UPDF AI

A Novel Framework for Email’s Data Leak Prevention Through Semantic Analysis

Muhammad Nouman Ahmed,Hassan Mahmood,Zafar Iqbal

2023 · DOI: 10.1109/ICIT59216.2023.10335896
International Conference on Industrial Technology · 1 Citations

TLDR

A novel method is proposed for developing a DLP capable of classifying emails within organizations and performs semantic analysis on email text and the sender’s email that classifies whether the email should be allowed or blocked.

Abstract

Nowadays, emails have become the primary source of information exchange between organizations. Data Leak Prevention systems face a significant challenge when sensitive data leaks occur through emails by insider attacks within organizations. A novel method is proposed for developing a DLP capable of classifying emails within organizations. Three datasets, namely the Custom dataset, the Enron email dataset, and a mixture of the Custom and Enron Email dataset were used to develop a machine learning model.

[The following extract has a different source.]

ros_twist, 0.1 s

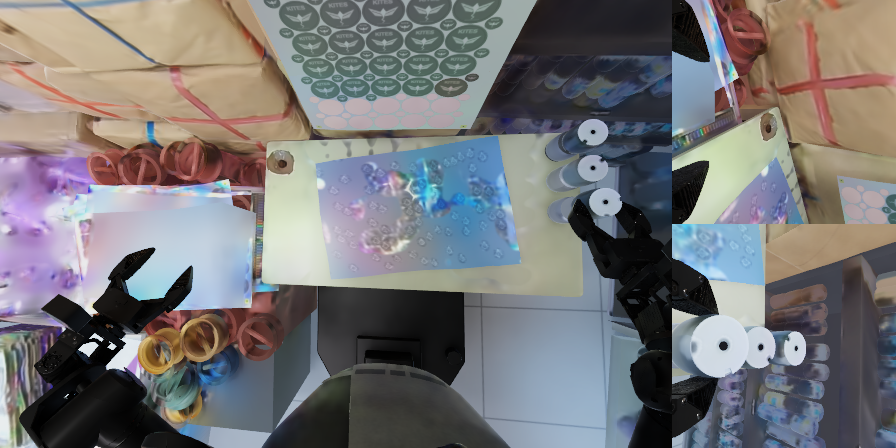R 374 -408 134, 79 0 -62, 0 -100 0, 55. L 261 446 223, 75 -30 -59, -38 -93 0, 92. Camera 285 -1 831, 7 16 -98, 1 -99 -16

The custom-made dataset gave the best accuracy of 98.4%. For the preprocessing of text, regex expressions along with the stemming technique were used. Processed data was converted to a feature vector using count vectorization. Ten ML algorithms were used to develop models that highly accurately classified four categories of email text, i.e., HR, Finance, Engineering, and Sales departments. The final result was calculated by taking the mode of ML model predictions and matching the result with the sender’s email to perform the necessary action. The produced ML model performs semantic analysis on email text and the sender’s email that classifies whether the email should be allowed or blocked.